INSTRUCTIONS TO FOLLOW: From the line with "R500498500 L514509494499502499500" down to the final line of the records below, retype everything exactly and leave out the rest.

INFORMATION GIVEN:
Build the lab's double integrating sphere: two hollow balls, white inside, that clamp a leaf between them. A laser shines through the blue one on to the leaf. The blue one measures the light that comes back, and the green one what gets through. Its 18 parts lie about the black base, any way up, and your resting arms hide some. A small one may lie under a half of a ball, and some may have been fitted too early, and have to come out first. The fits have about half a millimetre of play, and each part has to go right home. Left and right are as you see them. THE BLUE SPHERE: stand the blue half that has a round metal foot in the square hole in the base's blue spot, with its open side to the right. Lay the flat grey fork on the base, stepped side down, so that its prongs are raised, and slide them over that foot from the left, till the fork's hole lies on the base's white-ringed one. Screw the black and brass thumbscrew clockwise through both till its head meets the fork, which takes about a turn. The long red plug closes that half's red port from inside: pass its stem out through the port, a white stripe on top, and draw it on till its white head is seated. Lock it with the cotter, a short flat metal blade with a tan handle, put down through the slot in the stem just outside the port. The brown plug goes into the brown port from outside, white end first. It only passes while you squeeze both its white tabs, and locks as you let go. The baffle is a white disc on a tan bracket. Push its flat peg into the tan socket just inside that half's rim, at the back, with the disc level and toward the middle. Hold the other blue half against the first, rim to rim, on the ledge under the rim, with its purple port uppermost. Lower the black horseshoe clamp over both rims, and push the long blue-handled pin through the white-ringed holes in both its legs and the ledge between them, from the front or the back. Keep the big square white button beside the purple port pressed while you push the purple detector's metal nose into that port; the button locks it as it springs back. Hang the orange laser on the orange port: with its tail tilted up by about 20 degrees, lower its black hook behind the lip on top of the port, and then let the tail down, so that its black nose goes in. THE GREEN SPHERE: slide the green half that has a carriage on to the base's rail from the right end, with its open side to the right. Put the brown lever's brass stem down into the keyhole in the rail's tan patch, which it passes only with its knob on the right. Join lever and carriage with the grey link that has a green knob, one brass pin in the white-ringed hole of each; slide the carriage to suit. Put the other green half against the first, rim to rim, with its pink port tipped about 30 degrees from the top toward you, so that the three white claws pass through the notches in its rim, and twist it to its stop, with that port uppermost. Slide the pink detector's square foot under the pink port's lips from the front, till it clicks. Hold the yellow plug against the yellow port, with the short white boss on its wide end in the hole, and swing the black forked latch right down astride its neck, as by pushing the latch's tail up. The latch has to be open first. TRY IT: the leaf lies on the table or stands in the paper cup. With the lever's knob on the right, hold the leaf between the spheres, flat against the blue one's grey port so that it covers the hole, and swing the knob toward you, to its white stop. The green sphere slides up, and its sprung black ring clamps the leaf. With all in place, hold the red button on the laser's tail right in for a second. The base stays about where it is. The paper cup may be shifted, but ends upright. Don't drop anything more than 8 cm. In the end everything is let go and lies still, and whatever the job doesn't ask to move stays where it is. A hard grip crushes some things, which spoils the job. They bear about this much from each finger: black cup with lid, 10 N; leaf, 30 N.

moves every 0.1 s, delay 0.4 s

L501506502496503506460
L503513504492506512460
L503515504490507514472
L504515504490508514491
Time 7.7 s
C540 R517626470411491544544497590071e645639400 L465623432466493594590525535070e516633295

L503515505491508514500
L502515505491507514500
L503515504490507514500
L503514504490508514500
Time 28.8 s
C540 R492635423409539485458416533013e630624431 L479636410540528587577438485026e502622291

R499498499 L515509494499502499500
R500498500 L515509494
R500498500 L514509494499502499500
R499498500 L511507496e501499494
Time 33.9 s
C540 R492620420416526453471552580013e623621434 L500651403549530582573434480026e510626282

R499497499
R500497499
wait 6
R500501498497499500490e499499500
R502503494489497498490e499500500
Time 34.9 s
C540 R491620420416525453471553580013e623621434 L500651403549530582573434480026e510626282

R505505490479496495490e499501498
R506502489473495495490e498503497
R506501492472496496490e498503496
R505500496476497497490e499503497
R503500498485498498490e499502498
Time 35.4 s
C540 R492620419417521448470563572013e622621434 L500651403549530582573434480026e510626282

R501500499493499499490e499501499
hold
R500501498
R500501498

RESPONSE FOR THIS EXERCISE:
R500498500 L514509494499502499500
R499498500 L511507496e501499494
Time 33.9 s
C540 R492620420416526453471552580013e623621434 L500651403549530582573434480026e510626282

R499497499
R500497499
wait 6
R500501498497499500490e499499500
R502503494489497498490e499500500
Time 34.9 s
C540 R491620420416525453471553580013e623621434 L500651403549530582573434480026e510626282

R505505490479496495490e499501498
R506502489473495495490e498503497
R506501492472496496490e498503496
R505500496476497497490e499503497
R503500498485498498490e499502498
Time 35.4 s
C540 R492620419417521448470563572013e622621434 L500651403549530582573434480026e510626282

R501500499493499499490e499501499
hold
R500501498
R500501498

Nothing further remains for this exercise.